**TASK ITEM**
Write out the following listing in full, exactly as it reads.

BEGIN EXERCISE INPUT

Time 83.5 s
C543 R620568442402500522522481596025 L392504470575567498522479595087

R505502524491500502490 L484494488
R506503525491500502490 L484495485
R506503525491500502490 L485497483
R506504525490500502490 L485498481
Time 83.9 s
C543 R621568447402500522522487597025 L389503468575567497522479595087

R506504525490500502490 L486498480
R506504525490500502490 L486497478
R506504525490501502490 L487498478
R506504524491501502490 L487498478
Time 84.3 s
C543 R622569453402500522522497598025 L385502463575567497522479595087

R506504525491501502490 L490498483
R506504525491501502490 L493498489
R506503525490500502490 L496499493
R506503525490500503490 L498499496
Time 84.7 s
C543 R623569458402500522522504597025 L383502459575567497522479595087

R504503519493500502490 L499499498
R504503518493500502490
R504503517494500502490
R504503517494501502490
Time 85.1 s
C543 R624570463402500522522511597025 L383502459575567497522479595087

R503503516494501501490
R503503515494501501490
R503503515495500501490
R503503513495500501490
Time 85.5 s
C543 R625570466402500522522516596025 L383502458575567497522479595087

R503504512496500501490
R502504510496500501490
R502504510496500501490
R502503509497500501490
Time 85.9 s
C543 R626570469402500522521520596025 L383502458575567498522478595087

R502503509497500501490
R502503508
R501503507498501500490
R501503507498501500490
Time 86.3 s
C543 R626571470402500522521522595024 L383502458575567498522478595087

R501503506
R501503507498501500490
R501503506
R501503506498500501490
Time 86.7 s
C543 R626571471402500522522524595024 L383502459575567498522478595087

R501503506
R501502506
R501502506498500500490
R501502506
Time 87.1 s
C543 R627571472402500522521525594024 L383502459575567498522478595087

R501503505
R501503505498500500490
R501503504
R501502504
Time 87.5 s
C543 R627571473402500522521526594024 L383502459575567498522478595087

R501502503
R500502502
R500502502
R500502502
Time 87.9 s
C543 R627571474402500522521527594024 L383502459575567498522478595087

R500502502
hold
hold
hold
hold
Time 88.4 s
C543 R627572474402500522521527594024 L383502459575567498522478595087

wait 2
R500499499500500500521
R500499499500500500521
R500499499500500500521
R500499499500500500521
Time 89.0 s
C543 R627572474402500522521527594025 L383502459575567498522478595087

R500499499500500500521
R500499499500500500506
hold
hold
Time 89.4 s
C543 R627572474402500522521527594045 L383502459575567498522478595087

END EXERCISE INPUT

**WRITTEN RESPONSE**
Time 83.5 s
C543 R620568442402500522522481596025 L392504470575567498522479595087

R505502524491500502490 L484494488
R506503525491500502490 L484495485
R506503525491500502490 L485497483
R506504525490500502490 L485498481
Time 83.9 s
C543 R621568447402500522522487597025 L389503468575567497522479595087

R506504525490500502490 L486498480
R506504525490500502490 L486497478
R506504525490501502490 L487498478
R506504524491501502490 L487498478
Time 84.3 s
C543 R622569453402500522522497598025 L385502463575567497522479595087

R506504525491501502490 L490498483
R506504525491501502490 L493498489
R506503525490500502490 L496499493
R506503525490500503490 L498499496
Time 84.7 s
C543 R623569458402500522522504597025 L383502459575567497522479595087

R504503519493500502490 L499499498
R504503518493500502490
R504503517494500502490
R504503517494501502490
Time 85.1 s
C543 R624570463402500522522511597025 L383502459575567497522479595087

R503503516494501501490
R503503515494501501490
R503503515495500501490
R503503513495500501490
Time 85.5 s
C543 R625570466402500522522516596025 L383502458575567497522479595087

R503504512496500501490
R502504510496500501490
R502504510496500501490
R502503509497500501490
Time 85.9 s
C543 R626570469402500522521520596025 L383502458575567498522478595087

R502503509497500501490
R502503508
R501503507498501500490
R501503507498501500490
Time 86.3 s
C543 R626571470402500522521522595024 L383502458575567498522478595087

R501503506
R501503507498501500490
R501503506
R501503506498500501490
Time 86.7 s
C543 R626571471402500522522524595024 L383502459575567498522478595087

R501503506
R501502506
R501502506498500500490
R501502506
Time 87.1 s
C543 R627571472402500522521525594024 L383502459575567498522478595087

R501503505
R501503505498500500490
R501503504
R501502504
Time 87.5 s
C543 R627571473402500522521526594024 L383502459575567498522478595087

R501502503
R500502502
R500502502
R500502502
Time 87.9 s
C543 R627571474402500522521527594024 L383502459575567498522478595087

R500502502
hold
hold
hold
hold
Time 88.4 s
C543 R627572474402500522521527594024 L383502459575567498522478595087

wait 2
R500499499500500500521
R500499499500500500521
R500499499500500500521
R500499499500500500521
Time 89.0 s
C543 R627572474402500522521527594025 L383502459575567498522478595087

R500499499500500500521
R500499499500500500506
hold
hold
Time 89.4 s
C543 R627572474402500522521527594045 L383502459575567498522478595087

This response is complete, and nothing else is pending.